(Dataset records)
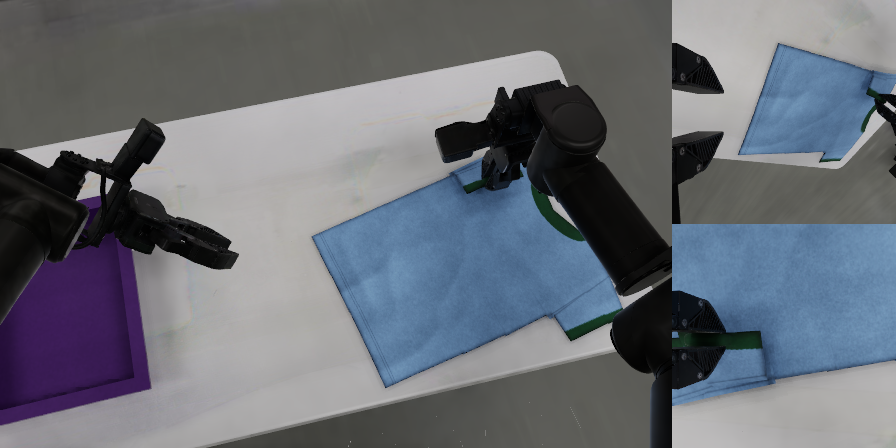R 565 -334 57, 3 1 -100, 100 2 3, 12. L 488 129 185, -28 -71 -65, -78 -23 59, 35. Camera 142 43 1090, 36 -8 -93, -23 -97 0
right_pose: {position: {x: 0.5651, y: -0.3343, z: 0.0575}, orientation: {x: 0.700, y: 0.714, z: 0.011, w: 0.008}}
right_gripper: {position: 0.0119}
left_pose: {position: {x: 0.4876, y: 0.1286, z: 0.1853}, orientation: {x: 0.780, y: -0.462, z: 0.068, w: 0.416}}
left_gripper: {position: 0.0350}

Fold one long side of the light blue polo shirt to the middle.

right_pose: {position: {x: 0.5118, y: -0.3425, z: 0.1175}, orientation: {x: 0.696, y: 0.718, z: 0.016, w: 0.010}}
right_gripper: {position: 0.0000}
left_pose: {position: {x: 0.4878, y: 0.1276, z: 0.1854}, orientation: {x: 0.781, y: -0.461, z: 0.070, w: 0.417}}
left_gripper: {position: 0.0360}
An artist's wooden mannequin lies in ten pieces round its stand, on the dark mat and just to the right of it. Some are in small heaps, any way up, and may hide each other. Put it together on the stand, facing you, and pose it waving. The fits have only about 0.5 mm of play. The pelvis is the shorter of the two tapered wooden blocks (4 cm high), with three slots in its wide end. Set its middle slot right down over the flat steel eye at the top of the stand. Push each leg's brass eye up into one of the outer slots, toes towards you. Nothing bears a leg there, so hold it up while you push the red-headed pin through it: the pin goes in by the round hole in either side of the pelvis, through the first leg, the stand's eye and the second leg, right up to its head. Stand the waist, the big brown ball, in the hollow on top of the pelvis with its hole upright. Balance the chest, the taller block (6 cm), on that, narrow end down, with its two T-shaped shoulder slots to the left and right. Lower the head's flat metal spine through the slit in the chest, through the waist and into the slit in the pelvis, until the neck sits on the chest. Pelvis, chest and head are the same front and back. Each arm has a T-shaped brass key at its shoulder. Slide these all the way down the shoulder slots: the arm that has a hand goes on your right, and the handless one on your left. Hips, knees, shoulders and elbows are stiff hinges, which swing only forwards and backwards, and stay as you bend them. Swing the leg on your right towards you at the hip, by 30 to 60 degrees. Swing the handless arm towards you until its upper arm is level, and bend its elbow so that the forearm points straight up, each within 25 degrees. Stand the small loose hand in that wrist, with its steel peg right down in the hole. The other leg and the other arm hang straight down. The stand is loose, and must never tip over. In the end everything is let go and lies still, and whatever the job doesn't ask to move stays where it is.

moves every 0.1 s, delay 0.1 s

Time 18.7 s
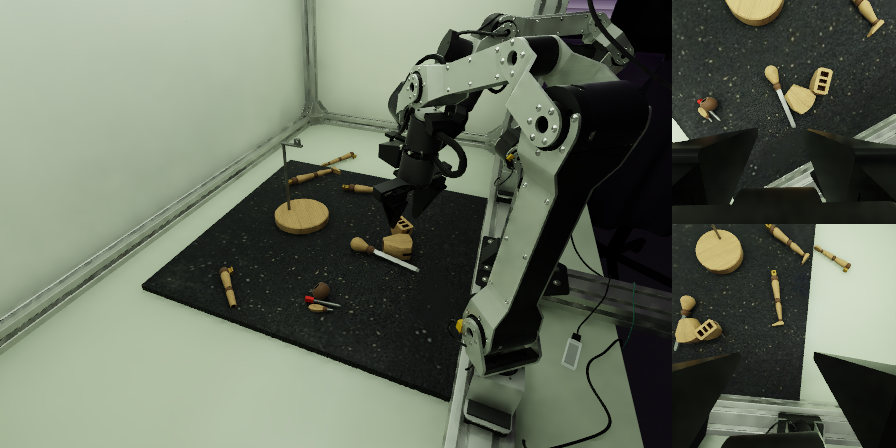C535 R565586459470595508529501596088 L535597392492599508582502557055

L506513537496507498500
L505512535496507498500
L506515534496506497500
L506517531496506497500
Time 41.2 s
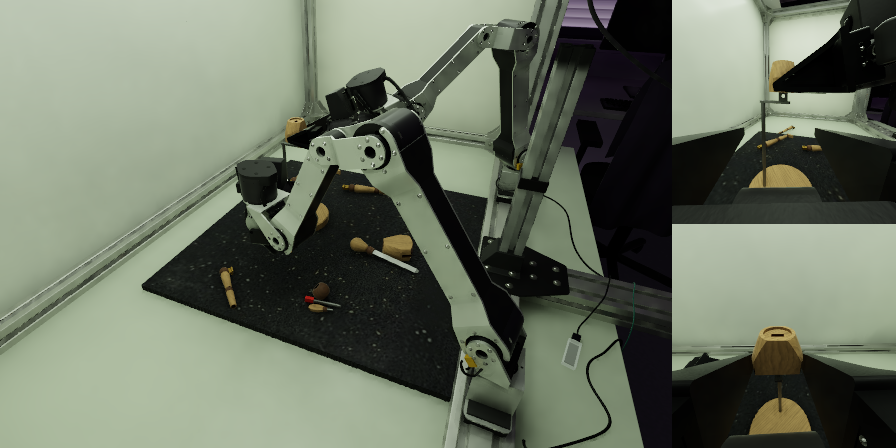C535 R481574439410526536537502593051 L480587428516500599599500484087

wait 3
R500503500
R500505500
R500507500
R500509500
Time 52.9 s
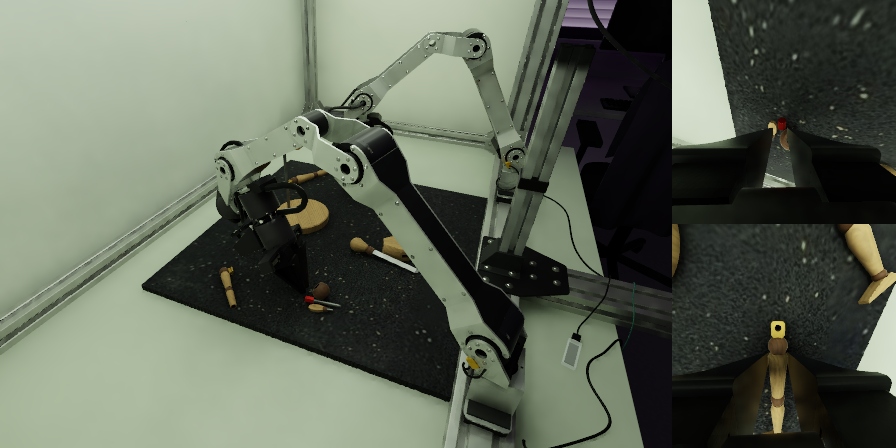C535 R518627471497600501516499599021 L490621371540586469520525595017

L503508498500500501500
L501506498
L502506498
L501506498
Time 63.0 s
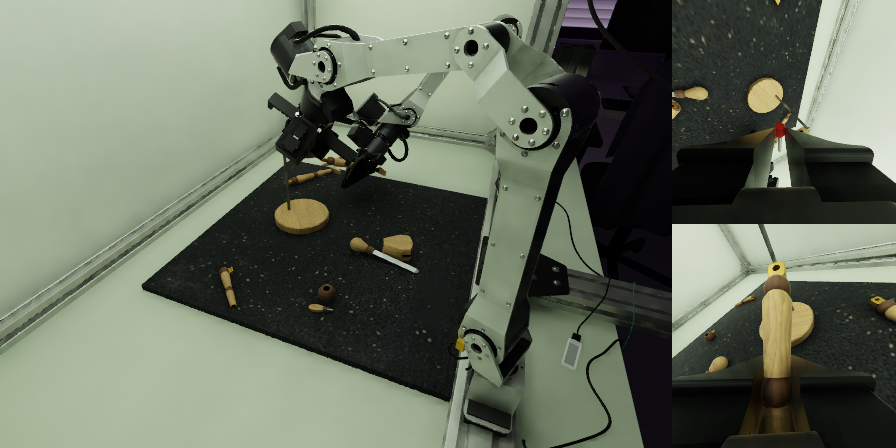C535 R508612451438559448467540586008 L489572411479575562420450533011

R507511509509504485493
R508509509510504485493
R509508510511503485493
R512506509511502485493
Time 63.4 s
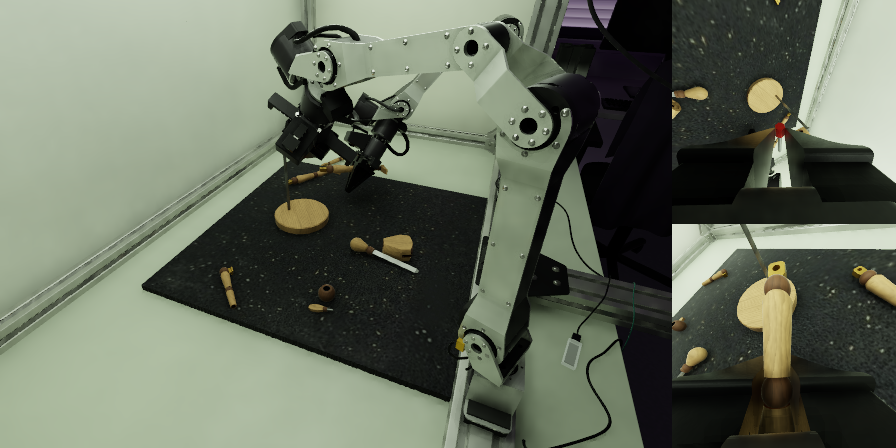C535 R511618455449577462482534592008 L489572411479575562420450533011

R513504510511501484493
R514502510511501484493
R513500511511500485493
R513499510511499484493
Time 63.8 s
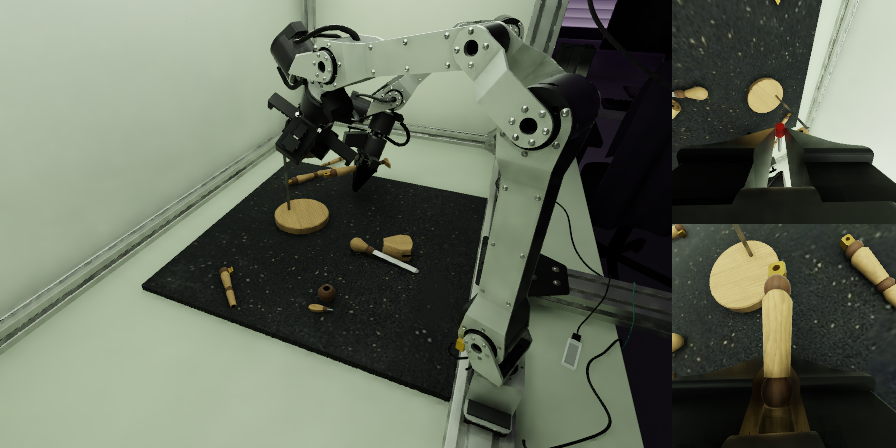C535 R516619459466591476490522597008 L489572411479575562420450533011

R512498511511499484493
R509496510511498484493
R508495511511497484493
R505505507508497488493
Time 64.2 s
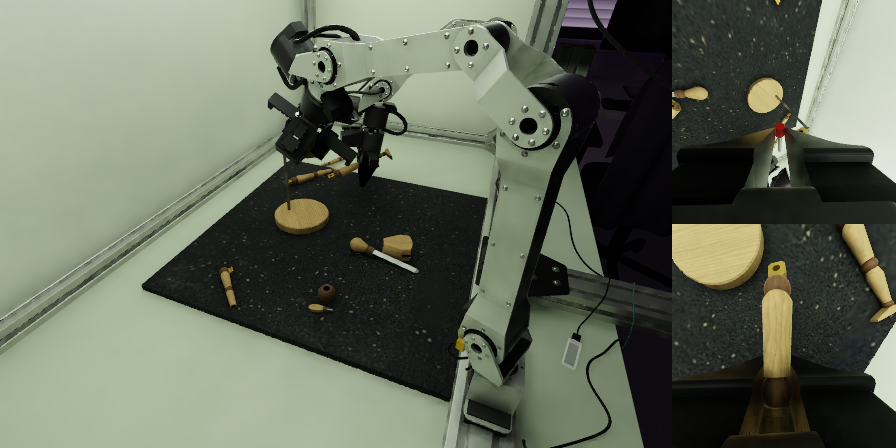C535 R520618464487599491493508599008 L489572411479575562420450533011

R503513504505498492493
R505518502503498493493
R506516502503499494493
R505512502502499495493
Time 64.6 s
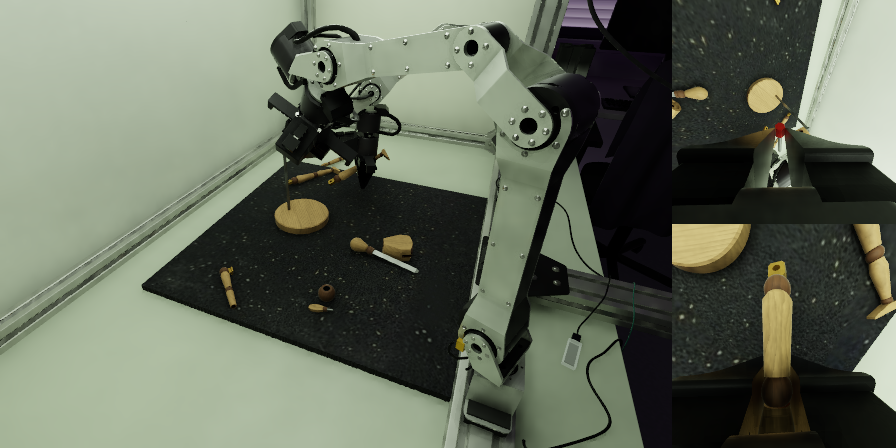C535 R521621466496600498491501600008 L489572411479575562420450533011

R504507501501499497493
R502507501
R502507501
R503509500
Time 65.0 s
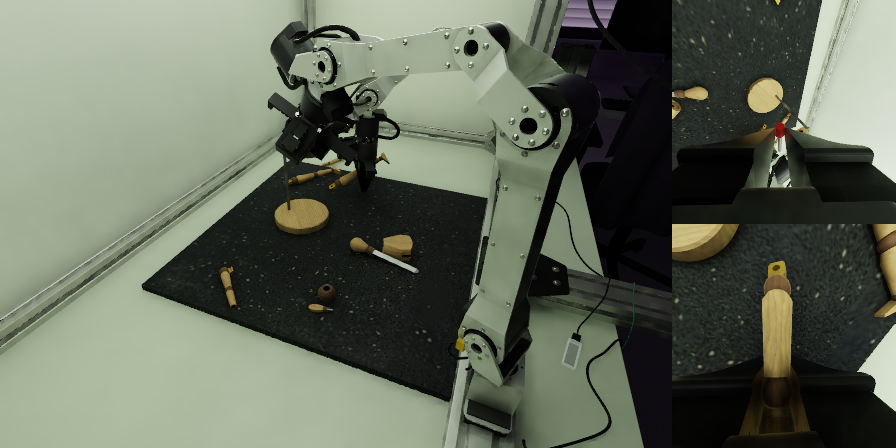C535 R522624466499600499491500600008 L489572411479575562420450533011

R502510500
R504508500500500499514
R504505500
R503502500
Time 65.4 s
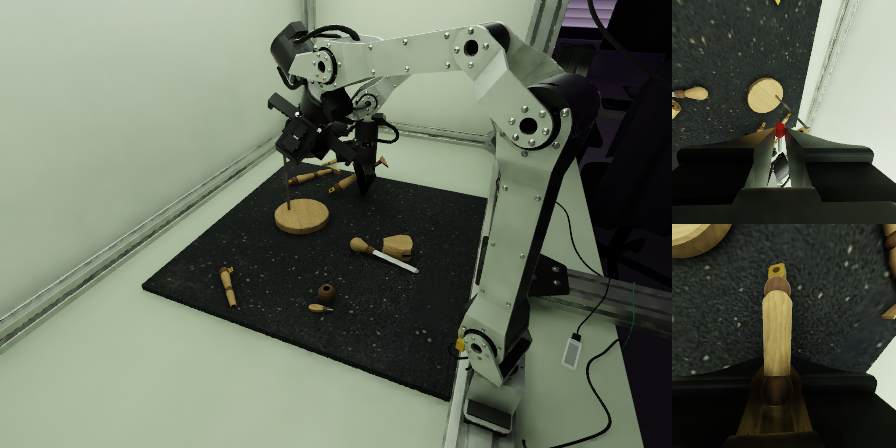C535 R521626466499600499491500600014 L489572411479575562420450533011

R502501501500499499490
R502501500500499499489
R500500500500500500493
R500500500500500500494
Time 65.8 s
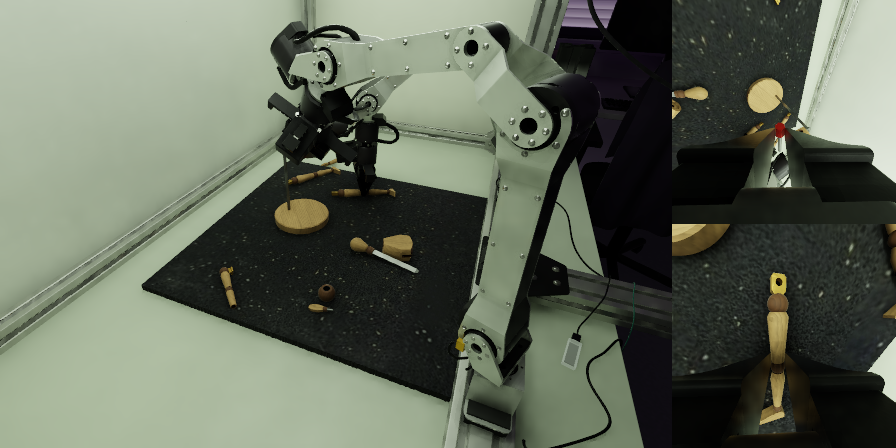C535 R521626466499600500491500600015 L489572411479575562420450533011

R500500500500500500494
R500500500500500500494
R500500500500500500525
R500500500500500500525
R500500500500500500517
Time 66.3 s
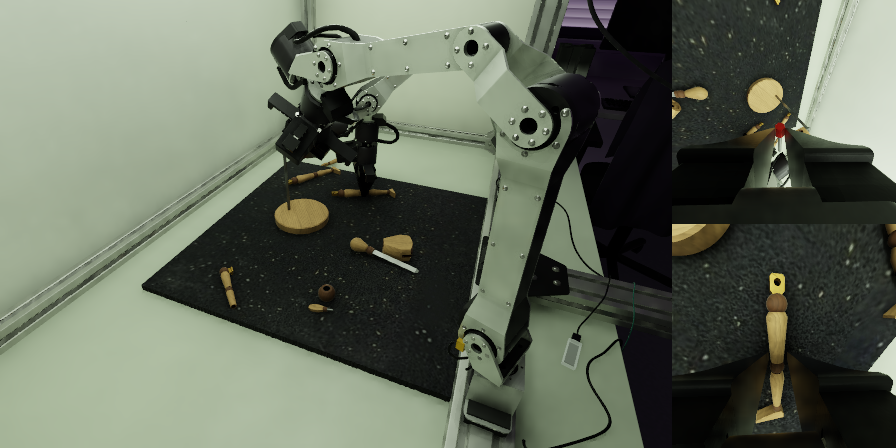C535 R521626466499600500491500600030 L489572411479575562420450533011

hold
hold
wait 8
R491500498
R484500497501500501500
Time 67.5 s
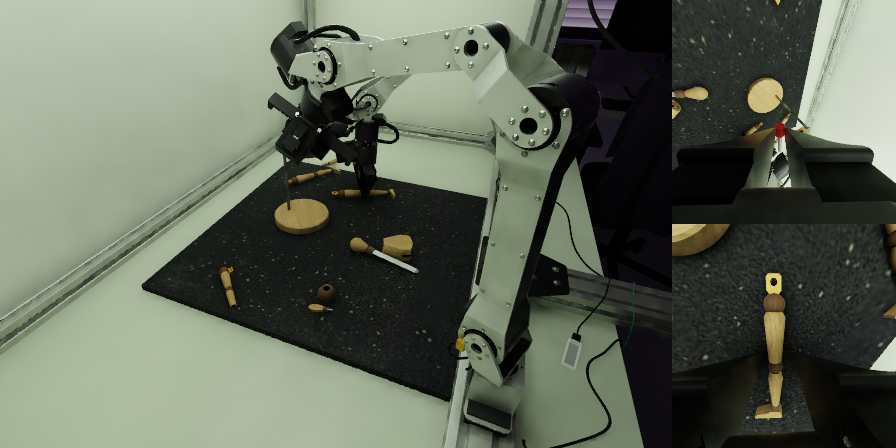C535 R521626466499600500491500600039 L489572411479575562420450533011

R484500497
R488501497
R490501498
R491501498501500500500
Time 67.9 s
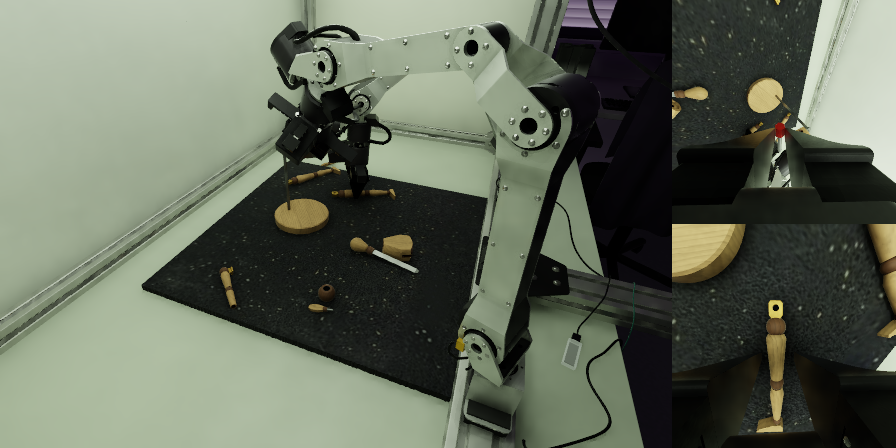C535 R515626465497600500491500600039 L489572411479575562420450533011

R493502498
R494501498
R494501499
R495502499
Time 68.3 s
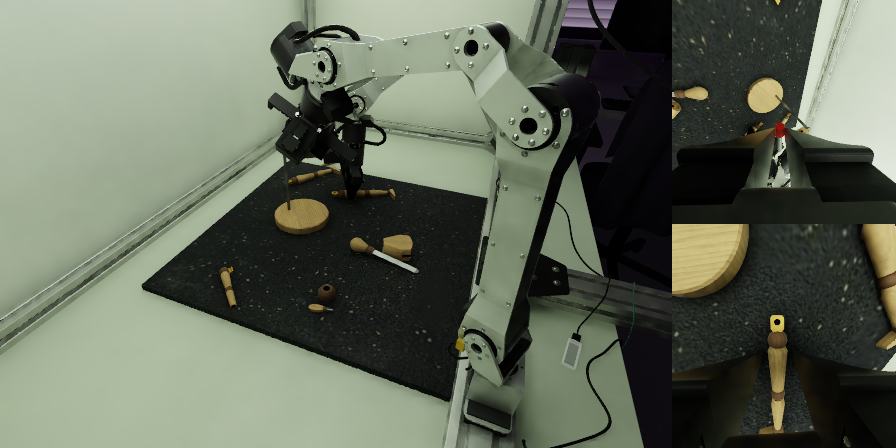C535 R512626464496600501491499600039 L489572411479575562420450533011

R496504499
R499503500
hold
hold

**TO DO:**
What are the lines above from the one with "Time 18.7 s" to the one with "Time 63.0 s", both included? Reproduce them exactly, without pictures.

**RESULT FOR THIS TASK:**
Time 18.7 s
C535 R565586459470595508529501596088 L535597392492599508582502557055

L506513537496507498500
L505512535496507498500
L506515534496506497500
L506517531496506497500
Time 41.2 s
C535 R481574439410526536537502593051 L480587428516500599599500484087

wait 3
R500503500
R500505500
R500507500
R500509500
Time 52.9 s
C535 R518627471497600501516499599021 L490621371540586469520525595017

L503508498500500501500
L501506498
L502506498
L501506498
Time 63.0 s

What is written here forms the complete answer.